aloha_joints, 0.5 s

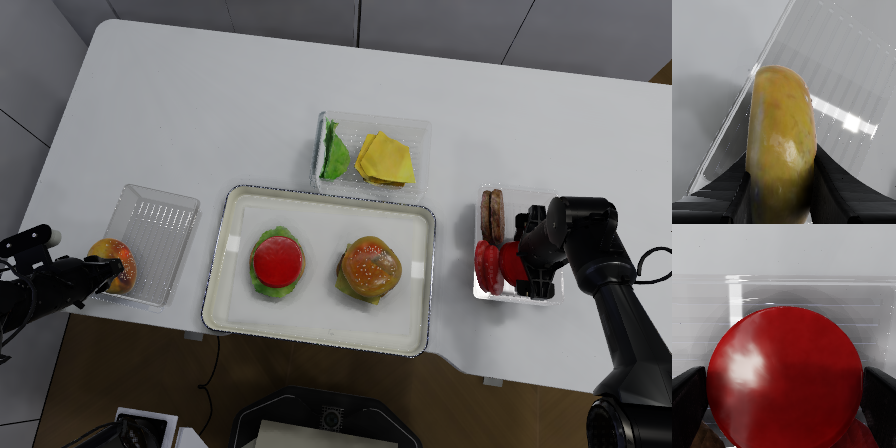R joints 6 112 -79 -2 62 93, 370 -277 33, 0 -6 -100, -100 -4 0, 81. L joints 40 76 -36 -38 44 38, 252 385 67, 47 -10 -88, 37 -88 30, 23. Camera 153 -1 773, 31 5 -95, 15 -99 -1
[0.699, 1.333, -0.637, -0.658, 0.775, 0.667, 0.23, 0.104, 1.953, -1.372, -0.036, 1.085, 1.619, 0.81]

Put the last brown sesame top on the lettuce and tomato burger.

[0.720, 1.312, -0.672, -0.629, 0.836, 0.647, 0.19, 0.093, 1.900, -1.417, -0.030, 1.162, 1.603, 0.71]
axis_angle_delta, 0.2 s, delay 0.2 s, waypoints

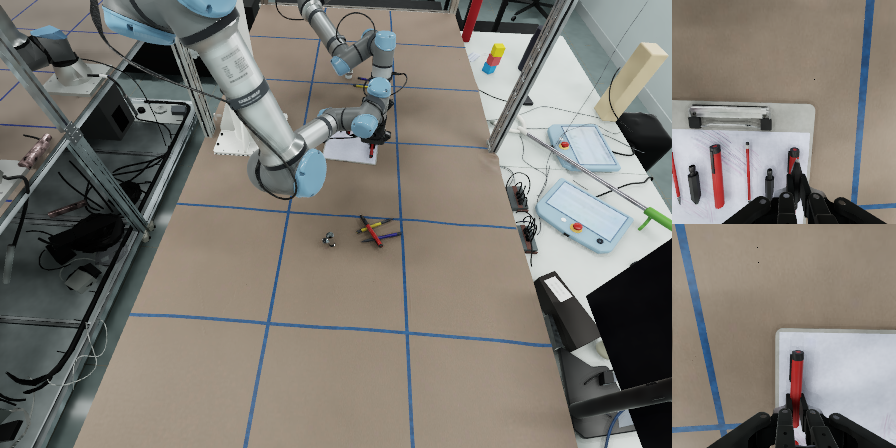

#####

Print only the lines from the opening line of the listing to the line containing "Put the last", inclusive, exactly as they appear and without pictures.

aloha_joints, 0.5 s

R joints 6 112 -79 -2 62 93, 370 -277 33, 0 -6 -100, -100 -4 0, 81. L joints 40 76 -36 -38 44 38, 252 385 67, 47 -10 -88, 37 -88 30, 23. Camera 153 -1 773, 31 5 -95, 15 -99 -1
[0.699, 1.333, -0.637, -0.658, 0.775, 0.667, 0.23, 0.104, 1.953, -1.372, -0.036, 1.085, 1.619, 0.81]

Put the last brown sesame top on the lettuce and tomato burger.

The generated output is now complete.